“Tıppp, tıp!..” [08 Kasım 2002 Cuma]

Ben… Çoğu zaman… Bir kedi olduğumu düşlerim; sahildeki yuvarlak havuz bulunan parkta… Uyuyan bir devin derinlerden gelen soluğu önünde bir gidip bir gelen kuş tüyü gibidir İncirköy’ün dalgaları; derinlerin, serin serin kokan nefesiyle yuvarlanıp dururlar, ağlardan kopmuş mantarları kucaklayarak…
Yosun koyusu iskelenin zeminine, henüz sarı bir tahta çakılmıştır; çocuklar düşmesin, ya da acemiler topuğunu kaçırmasınlar diye!..
Sular fışırdar;
Kaptan amca, mavi boyalı sandalıyla döner balıktan… Teknenin üstünde bir yazı vardır, gözyaşı gibi; ama ben okuma bilmem…
Ben görürüm…
Ben koklarım…
Ben hissederim…
Ben, şunu anlamam ki hiçbir zaman; masmavi denizden çıkan balıklar neden mavi değildir?..
Ben, çoğu zaman, bir kedi olduğumu düşlerim; İncirköy’ün havuzlu parkında… Bir türlü mavi balık tutamayan bunca adam, koysa da benim payımı önümee, koymasa da… 

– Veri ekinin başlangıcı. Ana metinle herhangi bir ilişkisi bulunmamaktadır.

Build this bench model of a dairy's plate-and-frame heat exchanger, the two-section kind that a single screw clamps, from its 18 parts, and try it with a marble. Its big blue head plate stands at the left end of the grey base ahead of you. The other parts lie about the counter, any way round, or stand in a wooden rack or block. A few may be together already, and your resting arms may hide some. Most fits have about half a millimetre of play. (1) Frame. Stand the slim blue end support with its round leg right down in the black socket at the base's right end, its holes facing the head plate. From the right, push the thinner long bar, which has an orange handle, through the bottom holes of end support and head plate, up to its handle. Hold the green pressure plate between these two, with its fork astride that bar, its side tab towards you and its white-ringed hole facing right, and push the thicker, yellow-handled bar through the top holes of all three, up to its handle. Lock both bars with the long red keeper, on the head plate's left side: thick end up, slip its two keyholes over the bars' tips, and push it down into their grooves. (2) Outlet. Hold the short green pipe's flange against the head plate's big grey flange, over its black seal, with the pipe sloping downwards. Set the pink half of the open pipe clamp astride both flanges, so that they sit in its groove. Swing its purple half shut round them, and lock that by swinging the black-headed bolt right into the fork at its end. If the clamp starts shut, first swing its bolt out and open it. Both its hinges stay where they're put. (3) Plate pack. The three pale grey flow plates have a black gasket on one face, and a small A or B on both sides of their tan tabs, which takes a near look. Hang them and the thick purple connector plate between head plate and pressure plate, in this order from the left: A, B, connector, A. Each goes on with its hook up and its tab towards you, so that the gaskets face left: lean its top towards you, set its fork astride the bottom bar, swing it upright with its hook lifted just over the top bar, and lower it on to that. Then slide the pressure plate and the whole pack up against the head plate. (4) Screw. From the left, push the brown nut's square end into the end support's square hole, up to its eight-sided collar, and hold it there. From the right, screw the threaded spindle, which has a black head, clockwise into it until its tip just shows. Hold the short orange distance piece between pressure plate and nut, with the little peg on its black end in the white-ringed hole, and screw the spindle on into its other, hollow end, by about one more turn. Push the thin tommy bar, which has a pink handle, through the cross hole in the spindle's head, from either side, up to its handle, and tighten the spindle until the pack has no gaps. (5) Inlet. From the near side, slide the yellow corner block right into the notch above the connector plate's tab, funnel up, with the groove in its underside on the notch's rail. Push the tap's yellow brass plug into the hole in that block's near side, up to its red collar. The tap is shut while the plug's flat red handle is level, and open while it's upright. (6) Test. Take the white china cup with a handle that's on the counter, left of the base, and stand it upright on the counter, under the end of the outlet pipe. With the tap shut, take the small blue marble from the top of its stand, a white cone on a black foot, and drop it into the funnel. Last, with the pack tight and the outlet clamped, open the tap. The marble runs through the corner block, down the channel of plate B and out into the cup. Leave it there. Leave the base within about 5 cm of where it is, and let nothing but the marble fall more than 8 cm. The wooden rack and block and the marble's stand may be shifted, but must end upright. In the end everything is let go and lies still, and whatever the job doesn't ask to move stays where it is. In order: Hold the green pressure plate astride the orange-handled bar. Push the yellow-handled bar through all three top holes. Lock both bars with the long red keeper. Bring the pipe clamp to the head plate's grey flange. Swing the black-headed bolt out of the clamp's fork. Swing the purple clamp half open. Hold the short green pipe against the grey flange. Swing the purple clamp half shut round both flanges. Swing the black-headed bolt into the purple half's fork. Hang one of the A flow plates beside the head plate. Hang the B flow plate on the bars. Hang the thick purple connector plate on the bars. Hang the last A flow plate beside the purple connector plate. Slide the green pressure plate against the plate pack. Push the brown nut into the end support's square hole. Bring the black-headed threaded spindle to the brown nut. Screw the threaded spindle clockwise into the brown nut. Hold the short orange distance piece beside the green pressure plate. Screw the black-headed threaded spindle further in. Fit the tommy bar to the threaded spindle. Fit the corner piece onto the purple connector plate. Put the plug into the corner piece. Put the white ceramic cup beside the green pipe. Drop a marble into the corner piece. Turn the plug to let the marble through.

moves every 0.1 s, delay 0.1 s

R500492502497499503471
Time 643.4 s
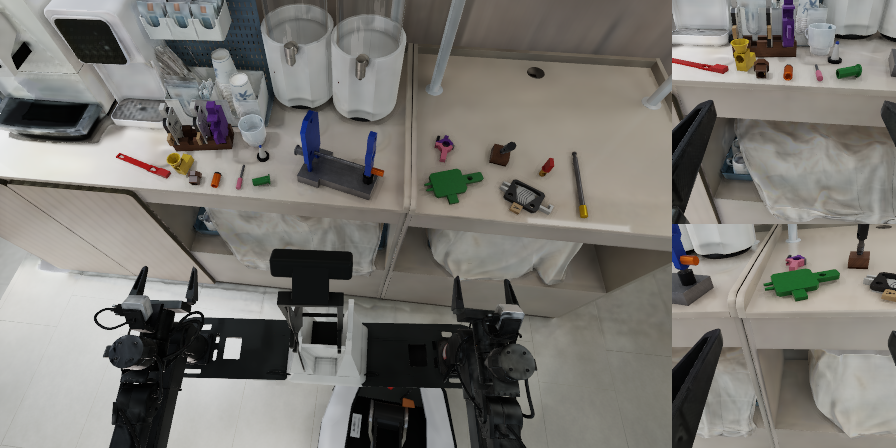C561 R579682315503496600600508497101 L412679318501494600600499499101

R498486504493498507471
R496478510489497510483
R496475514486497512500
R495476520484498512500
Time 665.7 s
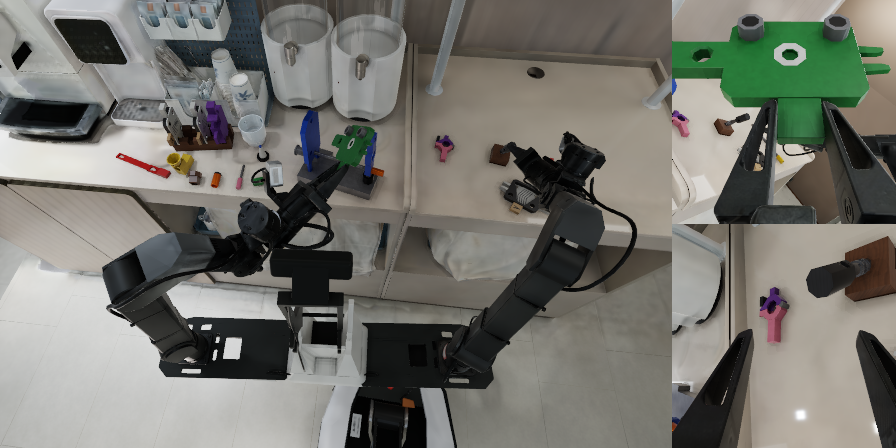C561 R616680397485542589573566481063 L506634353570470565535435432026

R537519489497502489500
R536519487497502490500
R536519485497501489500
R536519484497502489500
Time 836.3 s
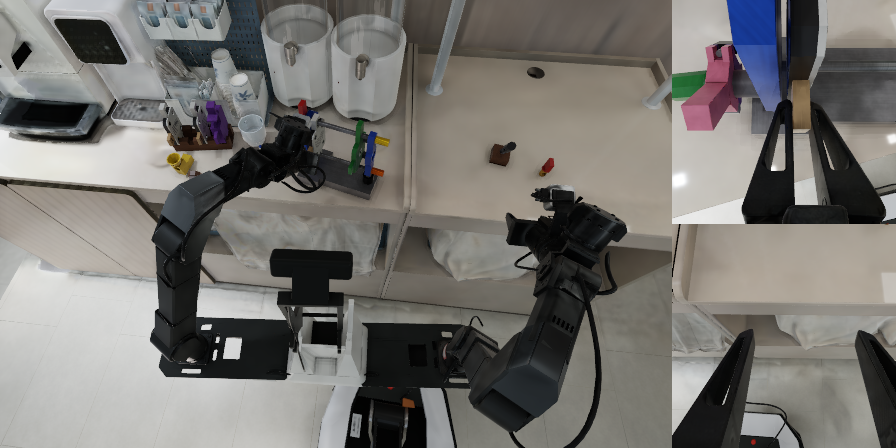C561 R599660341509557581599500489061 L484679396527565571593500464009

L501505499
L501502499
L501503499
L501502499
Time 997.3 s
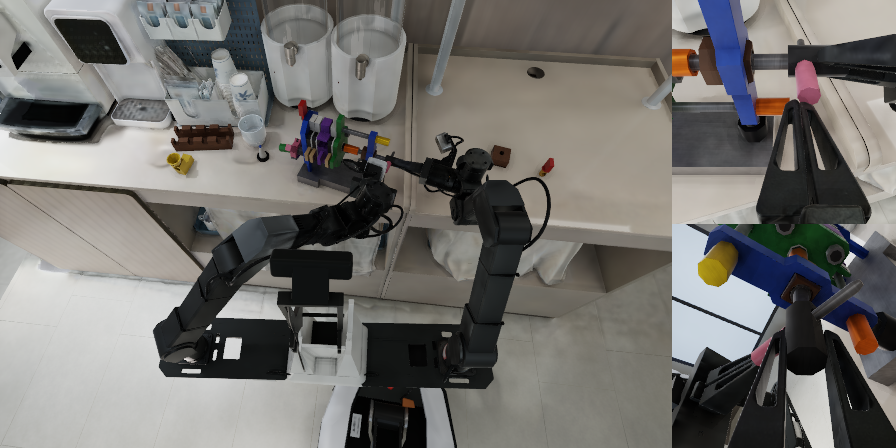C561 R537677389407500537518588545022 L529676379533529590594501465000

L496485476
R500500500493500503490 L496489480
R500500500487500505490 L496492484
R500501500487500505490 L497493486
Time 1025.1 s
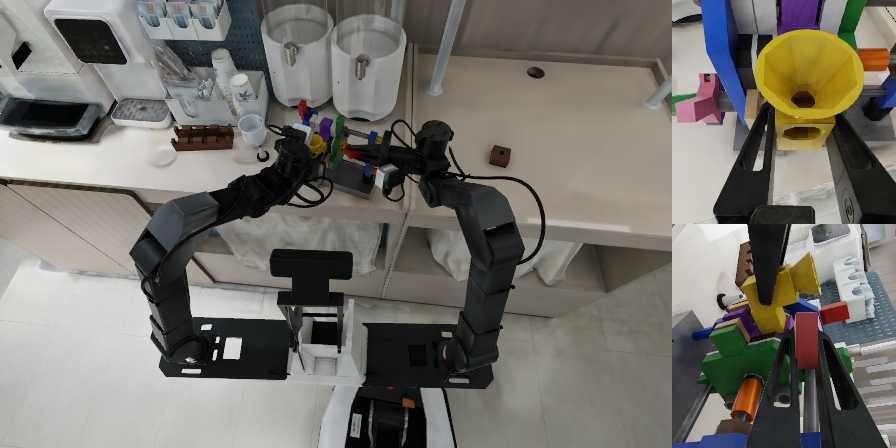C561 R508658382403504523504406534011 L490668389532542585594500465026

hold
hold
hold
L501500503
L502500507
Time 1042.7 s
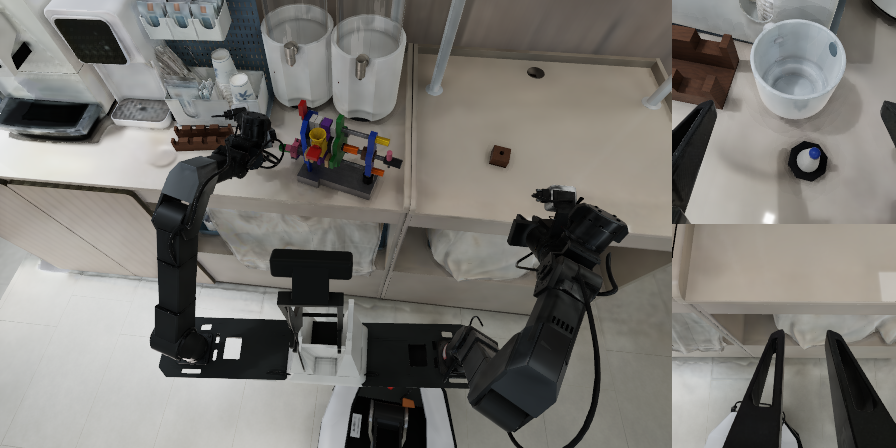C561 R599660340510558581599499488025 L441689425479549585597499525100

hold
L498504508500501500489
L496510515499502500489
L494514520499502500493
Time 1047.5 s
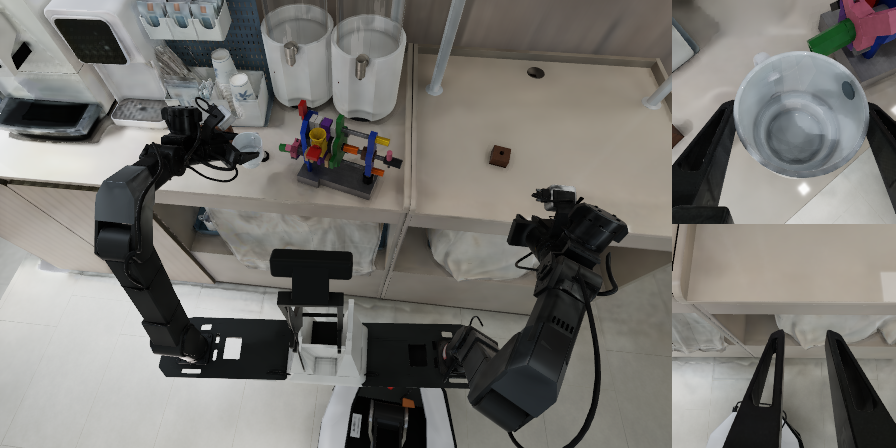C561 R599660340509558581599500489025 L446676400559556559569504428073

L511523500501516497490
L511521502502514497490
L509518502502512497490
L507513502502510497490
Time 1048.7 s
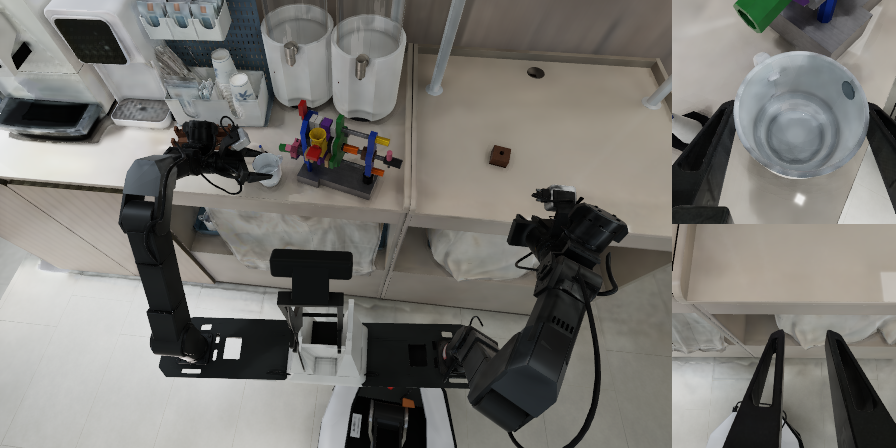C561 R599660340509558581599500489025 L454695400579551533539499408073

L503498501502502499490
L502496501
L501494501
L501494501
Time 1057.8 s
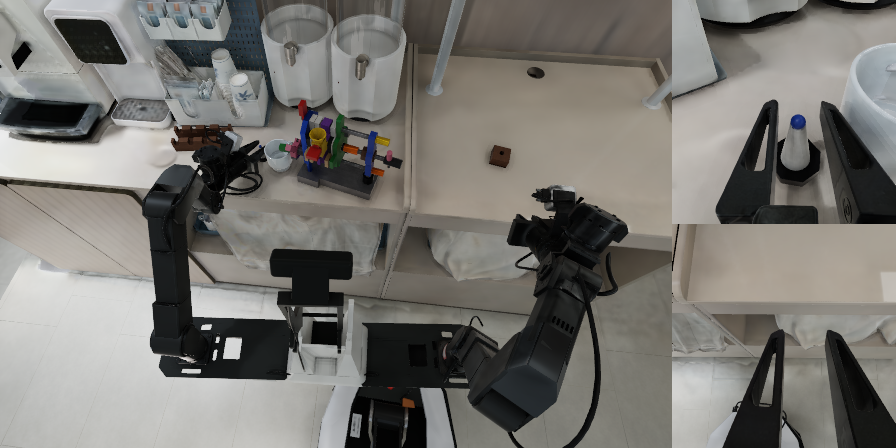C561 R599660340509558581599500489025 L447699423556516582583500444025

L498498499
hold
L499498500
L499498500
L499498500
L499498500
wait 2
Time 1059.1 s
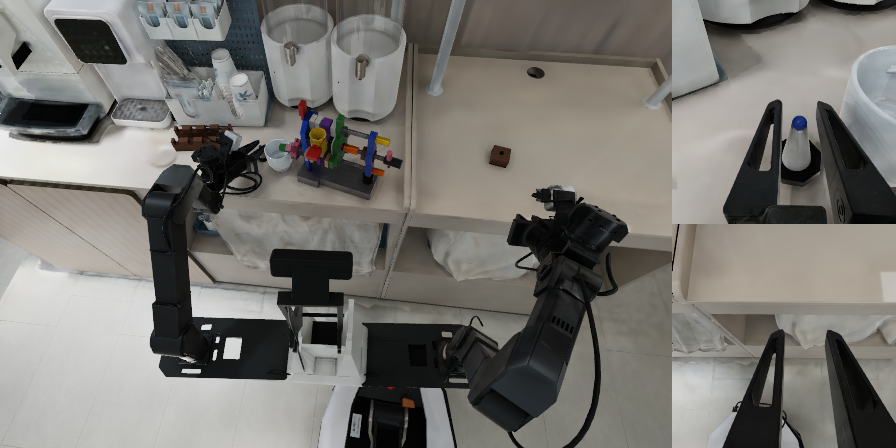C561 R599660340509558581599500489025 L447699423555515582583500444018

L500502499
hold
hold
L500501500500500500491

Ve pazar sokağındaki ciğercinin önünde oturduğumu düşlerim, tam kapının karşısında…
Ciğercinin kapısı şıngır şıngırdır… Ciğercinin kapısı pırıl pırıldır… Ciğercinin kapısı insafa sığmaaz, ve akla eziyettir…
Ciğercinin kapısında kaç mavi boncuk sallanır bakarak gözlerime, bilmem ki… Ben, saymayı bilmem ki!..
Ben, hissederim sadece, bir kedinin hissettiklerini;
Pazar sokağındaki mavi boncuklu kapının karşısında!.. 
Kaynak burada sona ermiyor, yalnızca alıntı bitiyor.